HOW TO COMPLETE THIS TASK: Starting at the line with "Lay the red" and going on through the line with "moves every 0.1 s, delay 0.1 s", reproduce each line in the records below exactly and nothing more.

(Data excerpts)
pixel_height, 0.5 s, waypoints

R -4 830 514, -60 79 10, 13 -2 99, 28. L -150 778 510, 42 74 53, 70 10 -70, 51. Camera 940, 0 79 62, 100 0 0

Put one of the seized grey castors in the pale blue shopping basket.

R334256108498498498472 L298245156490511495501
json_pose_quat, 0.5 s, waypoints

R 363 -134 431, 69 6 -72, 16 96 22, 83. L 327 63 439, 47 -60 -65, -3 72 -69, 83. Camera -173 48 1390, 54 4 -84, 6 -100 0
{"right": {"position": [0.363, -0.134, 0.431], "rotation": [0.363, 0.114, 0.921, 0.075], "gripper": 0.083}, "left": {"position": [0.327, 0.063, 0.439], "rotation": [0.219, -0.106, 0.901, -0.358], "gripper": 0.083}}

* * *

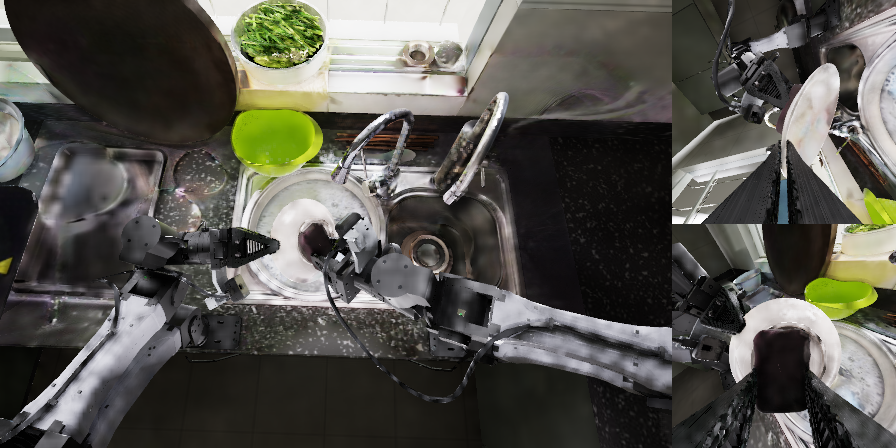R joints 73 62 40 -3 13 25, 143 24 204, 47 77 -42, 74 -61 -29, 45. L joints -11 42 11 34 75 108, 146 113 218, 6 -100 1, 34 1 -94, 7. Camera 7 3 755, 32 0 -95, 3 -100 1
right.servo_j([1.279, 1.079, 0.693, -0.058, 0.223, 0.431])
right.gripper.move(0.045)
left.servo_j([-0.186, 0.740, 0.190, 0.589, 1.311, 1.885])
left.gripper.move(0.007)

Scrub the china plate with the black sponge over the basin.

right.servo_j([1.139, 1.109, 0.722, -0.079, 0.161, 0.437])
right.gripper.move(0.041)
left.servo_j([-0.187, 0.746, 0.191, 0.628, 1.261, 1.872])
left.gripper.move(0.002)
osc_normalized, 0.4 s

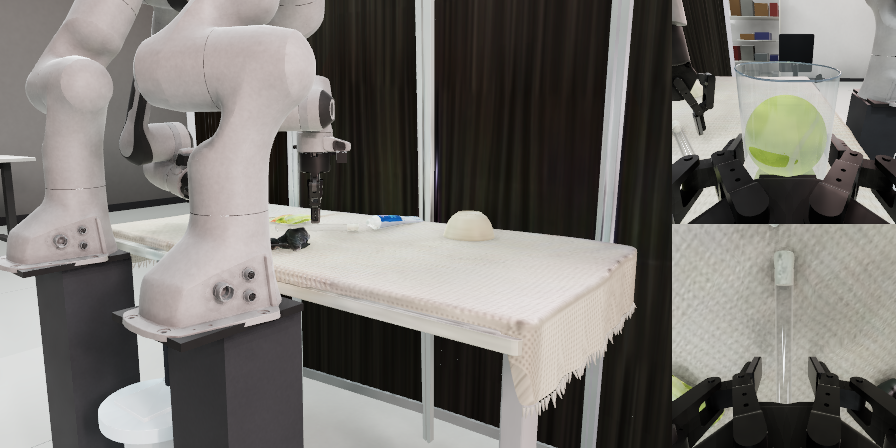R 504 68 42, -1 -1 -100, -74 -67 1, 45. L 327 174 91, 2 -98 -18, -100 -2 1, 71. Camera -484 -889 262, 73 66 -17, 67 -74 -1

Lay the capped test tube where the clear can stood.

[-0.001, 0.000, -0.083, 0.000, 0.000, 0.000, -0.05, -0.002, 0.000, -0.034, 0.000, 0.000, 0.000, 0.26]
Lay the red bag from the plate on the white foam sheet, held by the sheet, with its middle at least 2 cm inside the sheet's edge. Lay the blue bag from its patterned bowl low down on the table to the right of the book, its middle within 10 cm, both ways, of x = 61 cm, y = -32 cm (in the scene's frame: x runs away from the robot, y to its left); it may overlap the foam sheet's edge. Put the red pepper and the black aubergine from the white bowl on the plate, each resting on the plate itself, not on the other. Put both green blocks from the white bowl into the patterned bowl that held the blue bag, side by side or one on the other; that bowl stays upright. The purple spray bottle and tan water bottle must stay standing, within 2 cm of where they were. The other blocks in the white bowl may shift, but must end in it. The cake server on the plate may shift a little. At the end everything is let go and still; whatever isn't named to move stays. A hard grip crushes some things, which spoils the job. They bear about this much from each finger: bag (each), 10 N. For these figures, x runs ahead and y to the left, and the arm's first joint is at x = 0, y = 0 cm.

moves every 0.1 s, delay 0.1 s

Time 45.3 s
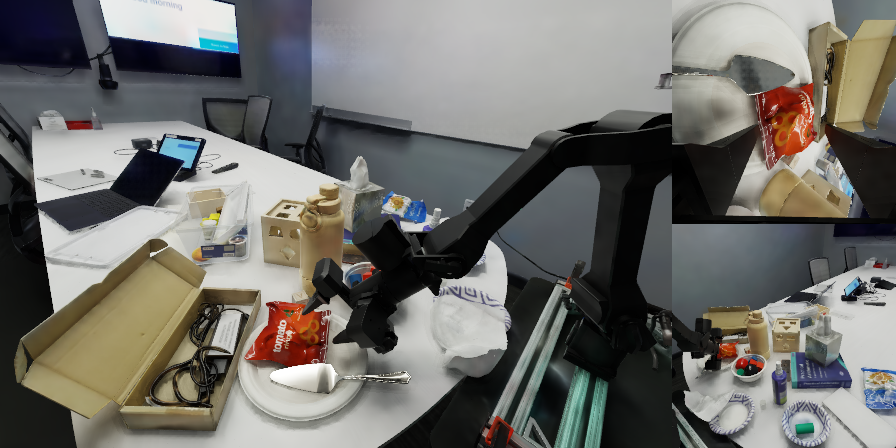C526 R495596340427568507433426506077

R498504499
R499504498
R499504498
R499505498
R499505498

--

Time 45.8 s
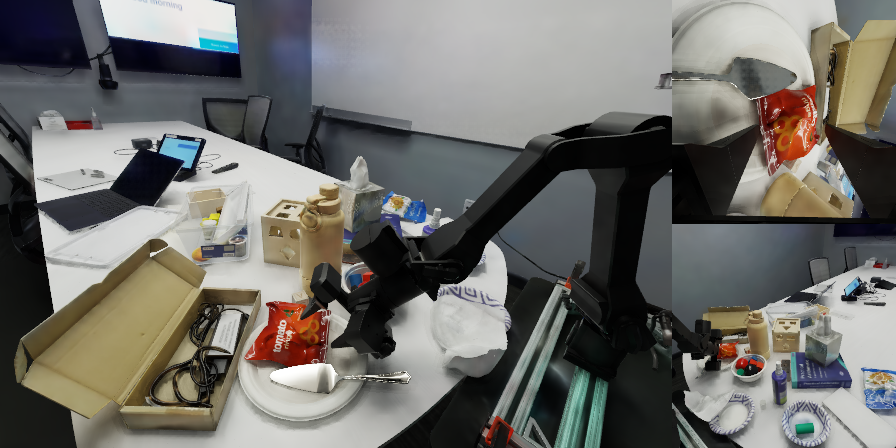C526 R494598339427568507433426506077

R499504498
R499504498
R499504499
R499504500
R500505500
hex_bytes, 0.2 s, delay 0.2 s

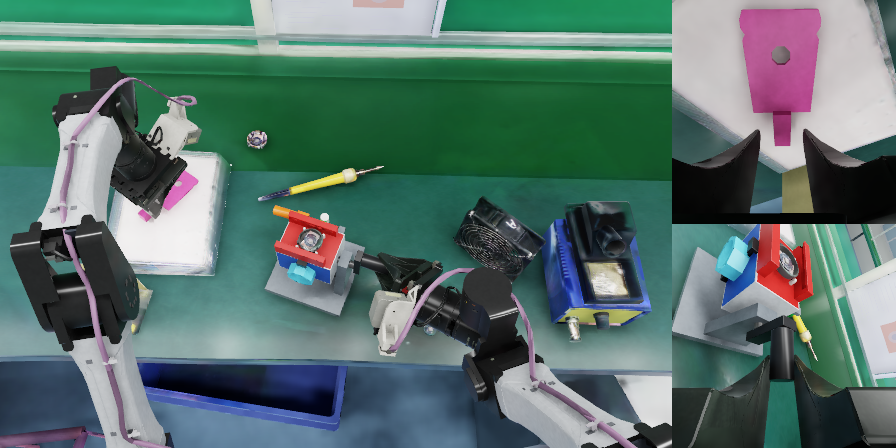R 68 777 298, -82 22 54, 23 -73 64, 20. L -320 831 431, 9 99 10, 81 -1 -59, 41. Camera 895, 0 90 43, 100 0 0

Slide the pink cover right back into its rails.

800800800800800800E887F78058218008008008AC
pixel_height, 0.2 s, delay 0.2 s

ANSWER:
Lay the red bag from the plate on the white foam sheet, held by the sheet, with its middle at least 2 cm inside the sheet's edge. Lay the blue bag from its patterned bowl low down on the table to the right of the book, its middle within 10 cm, both ways, of x = 61 cm, y = -32 cm (in the scene's frame: x runs away from the robot, y to its left); it may overlap the foam sheet's edge. Put the red pepper and the black aubergine from the white bowl on the plate, each resting on the plate itself, not on the other. Put both green blocks from the white bowl into the patterned bowl that held the blue bag, side by side or one on the other; that bowl stays upright. The purple spray bottle and tan water bottle must stay standing, within 2 cm of where they were. The other blocks in the white bowl may shift, but must end in it. The cake server on the plate may shift a little. At the end everything is let go and still; whatever isn't named to move stays. A hard grip crushes some things, which spoils the job. They bear about this much from each finger: bag (each), 10 N. For these figures, x runs ahead and y to the left, and the arm's first joint is at x = 0, y = 0 cm.

moves every 0.1 s, delay 0.1 s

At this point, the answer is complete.